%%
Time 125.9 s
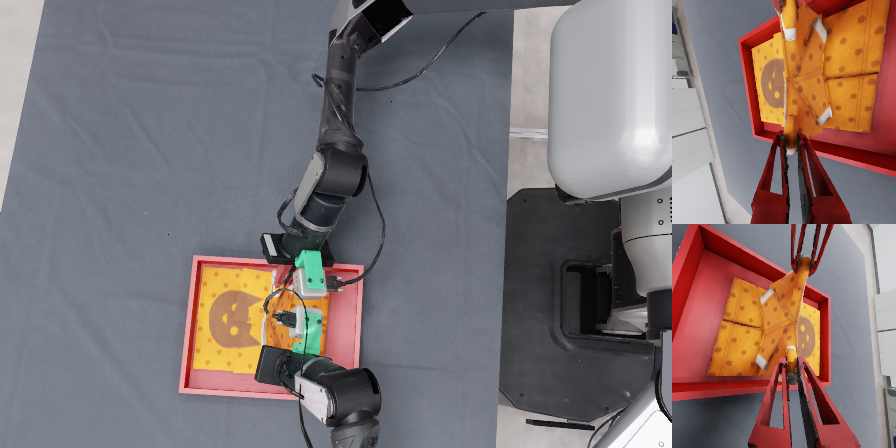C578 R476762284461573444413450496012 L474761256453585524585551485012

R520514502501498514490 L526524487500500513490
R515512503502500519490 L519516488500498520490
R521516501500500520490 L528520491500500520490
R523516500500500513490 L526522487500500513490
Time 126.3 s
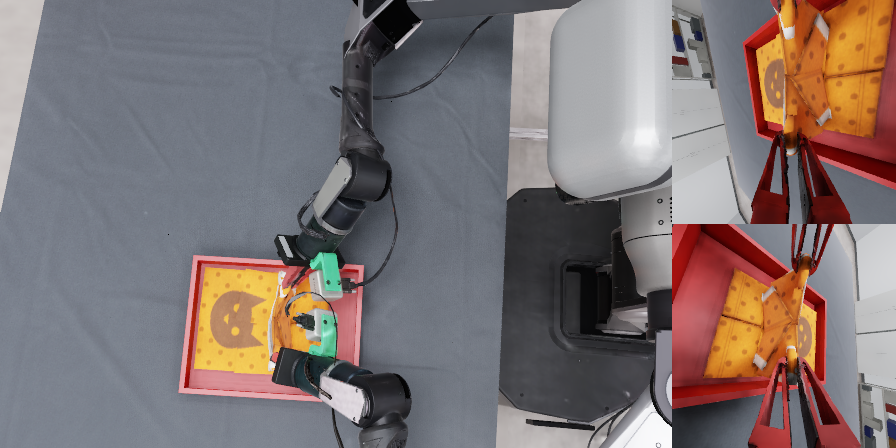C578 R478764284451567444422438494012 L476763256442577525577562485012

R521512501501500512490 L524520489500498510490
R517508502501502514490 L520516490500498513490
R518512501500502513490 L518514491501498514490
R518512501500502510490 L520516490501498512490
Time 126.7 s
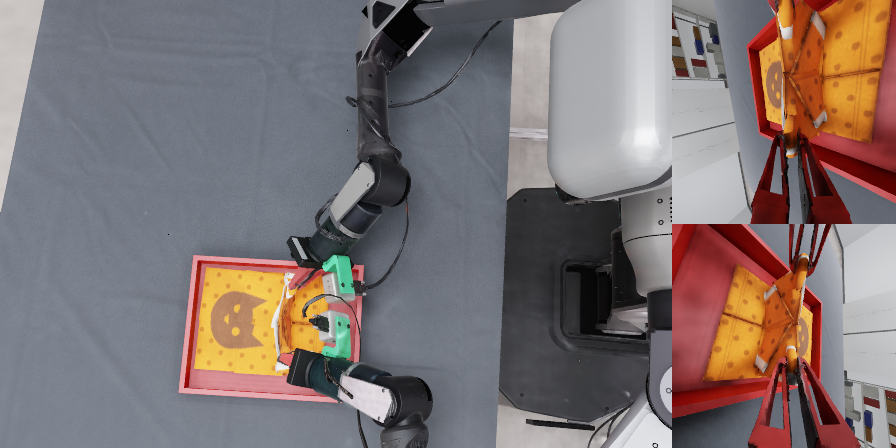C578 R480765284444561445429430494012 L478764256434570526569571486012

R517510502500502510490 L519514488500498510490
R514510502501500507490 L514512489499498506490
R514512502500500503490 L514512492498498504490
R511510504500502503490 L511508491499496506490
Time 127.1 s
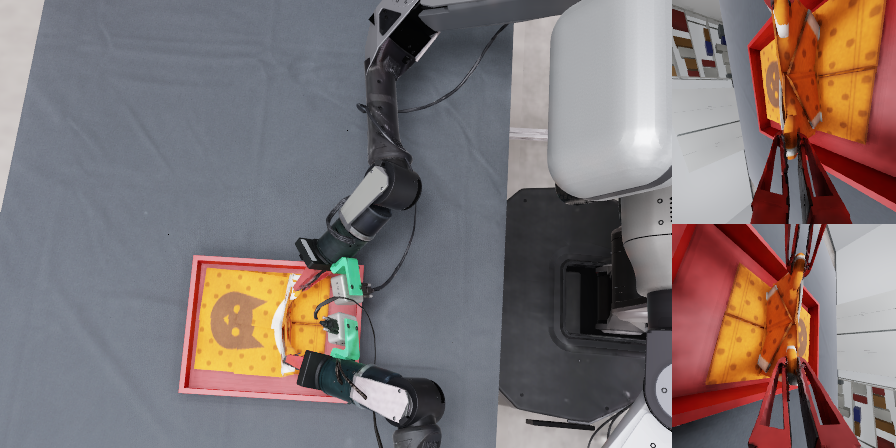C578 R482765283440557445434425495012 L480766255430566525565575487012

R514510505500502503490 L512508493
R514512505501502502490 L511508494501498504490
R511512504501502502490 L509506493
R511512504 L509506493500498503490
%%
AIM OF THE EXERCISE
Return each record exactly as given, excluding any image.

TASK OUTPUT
Time 125.9 s
C578 R476762284461573444413450496012 L474761256453585524585551485012

R520514502501498514490 L526524487500500513490
R515512503502500519490 L519516488500498520490
R521516501500500520490 L528520491500500520490
R523516500500500513490 L526522487500500513490
Time 126.3 s
C578 R478764284451567444422438494012 L476763256442577525577562485012

R521512501501500512490 L524520489500498510490
R517508502501502514490 L520516490500498513490
R518512501500502513490 L518514491501498514490
R518512501500502510490 L520516490501498512490
Time 126.7 s
C578 R480765284444561445429430494012 L478764256434570526569571486012

R517510502500502510490 L519514488500498510490
R514510502501500507490 L514512489499498506490
R514512502500500503490 L514512492498498504490
R511510504500502503490 L511508491499496506490
Time 127.1 s
C578 R482765283440557445434425495012 L480766255430566525565575487012

R514510505500502503490 L512508493
R514512505501502502490 L511508494501498504490
R511512504501502502490 L509506493
R511512504 L509506493500498503490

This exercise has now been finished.